On Fri, 2003-08-01 at 11:08, Francisco Reyes wrote:
> If a table which will be heavily used has numerous fields, yet only a
> handfull of them will be used heavily, would it make sense performance wise to split it?
>
> Example
> Table 1
> Field 1
> ....
> Field 100
>
> Table 2
> References Field 1 of table1
> .....
>
> Table n
> References Field 1 of table 1
>
> So table 1 basically will be referenced by many tables and most of the
> time only a handfull of fields of table 1 are needed.

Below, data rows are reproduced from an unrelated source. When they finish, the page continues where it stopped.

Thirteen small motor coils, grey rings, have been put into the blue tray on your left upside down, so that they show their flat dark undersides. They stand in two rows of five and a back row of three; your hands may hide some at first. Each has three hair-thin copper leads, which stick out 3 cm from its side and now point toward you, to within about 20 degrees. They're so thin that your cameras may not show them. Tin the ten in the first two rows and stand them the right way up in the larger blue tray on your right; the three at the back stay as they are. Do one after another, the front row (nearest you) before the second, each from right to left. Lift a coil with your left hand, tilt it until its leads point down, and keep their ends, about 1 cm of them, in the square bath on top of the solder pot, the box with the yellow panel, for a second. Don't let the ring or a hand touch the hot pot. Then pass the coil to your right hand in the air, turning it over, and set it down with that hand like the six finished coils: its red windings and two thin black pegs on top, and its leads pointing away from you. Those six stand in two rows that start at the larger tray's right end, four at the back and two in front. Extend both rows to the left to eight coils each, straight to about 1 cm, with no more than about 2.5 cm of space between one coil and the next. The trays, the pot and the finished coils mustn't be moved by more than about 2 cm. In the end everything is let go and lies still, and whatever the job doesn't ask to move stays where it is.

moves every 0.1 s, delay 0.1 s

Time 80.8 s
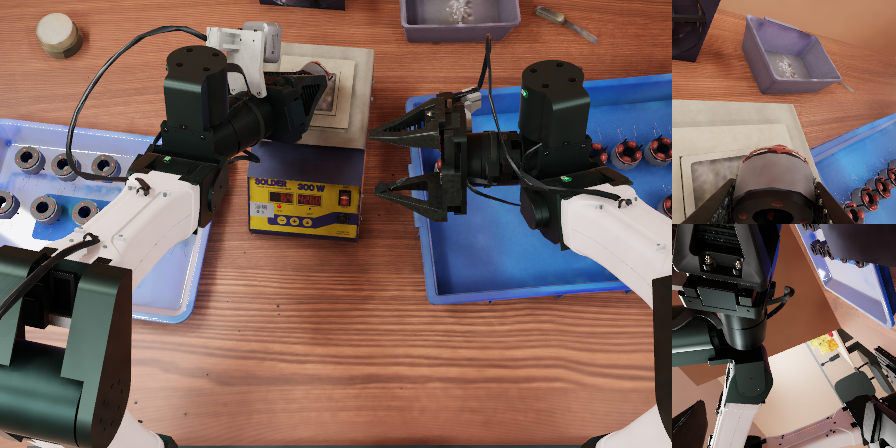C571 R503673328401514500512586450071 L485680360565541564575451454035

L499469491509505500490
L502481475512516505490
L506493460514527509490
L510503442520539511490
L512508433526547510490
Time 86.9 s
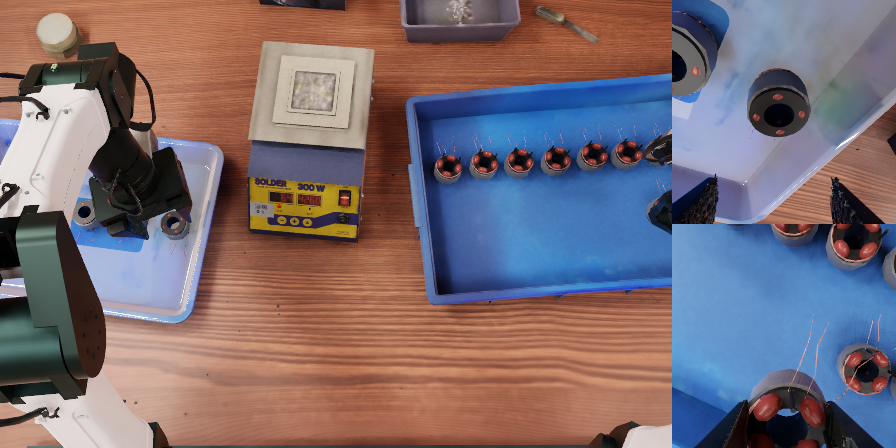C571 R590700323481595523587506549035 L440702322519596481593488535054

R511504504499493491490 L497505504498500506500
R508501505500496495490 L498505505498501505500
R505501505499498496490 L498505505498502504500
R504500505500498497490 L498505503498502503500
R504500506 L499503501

Don't have exact
> numbers, but let's say that more than 60% of queries to table 1 queries
> only use 20 fields or less.
>
> If I split Table 1 then the second table will basically be a 1 to 1 to
> Table 1.
Do all 100 fields *really* all refer to the same *one* entity,
with no repeating values, etc?
If not, then good design says to split the table.
Also, if it's a high-activity table, but you only rarely need fields
60-90, then splitting them out to their own table might be useful
(especially if some of those fields are large *CHAR or TEXT).
> I have this simmilar scenario for two tables. One is close to 1 Million
> records and the other is about 300,000 records.
>
> Programming wise it is much easier to only have one table, but I am just
> concerned about performance.
>
> Most access to these tables will be indexed with some occassional
> sequential scans. Number of concurrent users now is probably 10 or less.
> Expect to grow to 20+ concurrent connections. Will this be more of an
> issue if I had hundreds/thousands of users?